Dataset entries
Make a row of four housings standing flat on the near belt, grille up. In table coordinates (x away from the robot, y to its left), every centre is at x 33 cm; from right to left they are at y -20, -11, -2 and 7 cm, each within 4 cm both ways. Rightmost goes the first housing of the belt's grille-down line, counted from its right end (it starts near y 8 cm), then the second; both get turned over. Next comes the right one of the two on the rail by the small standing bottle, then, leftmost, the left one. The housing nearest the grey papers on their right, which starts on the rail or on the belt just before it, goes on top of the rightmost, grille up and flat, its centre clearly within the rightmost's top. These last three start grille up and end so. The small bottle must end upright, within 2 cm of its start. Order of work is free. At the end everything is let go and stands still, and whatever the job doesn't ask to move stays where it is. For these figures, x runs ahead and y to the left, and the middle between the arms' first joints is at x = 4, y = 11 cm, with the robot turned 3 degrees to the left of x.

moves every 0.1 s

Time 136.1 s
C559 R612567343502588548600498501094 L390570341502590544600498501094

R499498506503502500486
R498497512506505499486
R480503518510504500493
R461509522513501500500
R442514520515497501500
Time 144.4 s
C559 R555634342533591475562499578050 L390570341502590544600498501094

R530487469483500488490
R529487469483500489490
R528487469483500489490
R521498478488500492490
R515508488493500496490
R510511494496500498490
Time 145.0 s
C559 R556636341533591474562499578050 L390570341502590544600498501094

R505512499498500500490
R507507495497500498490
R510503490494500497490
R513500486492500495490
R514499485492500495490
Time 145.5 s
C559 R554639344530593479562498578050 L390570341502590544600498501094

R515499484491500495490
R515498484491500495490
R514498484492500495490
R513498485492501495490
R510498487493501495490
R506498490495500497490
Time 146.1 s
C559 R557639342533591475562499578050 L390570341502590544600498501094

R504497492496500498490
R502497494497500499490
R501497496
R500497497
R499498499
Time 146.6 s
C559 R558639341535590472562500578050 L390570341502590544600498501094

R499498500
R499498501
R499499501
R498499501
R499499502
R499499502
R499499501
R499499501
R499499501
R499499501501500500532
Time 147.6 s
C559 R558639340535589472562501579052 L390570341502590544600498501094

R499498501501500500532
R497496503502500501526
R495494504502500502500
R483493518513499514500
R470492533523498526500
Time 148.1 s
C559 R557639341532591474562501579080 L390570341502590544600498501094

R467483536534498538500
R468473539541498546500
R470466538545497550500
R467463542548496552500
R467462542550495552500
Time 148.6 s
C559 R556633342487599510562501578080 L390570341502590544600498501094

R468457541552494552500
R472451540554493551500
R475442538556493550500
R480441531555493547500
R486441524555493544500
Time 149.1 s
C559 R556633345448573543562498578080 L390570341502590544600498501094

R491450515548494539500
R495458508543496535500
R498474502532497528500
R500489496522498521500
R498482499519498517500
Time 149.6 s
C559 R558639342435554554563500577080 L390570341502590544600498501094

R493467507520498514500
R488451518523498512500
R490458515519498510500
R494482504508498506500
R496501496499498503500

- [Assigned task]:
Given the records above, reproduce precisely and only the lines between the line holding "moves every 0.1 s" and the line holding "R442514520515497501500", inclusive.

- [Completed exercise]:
moves every 0.1 s

Time 136.1 s
C559 R612567343502588548600498501094 L390570341502590544600498501094

R499498506503502500486
R498497512506505499486
R480503518510504500493
R461509522513501500500
R442514520515497501500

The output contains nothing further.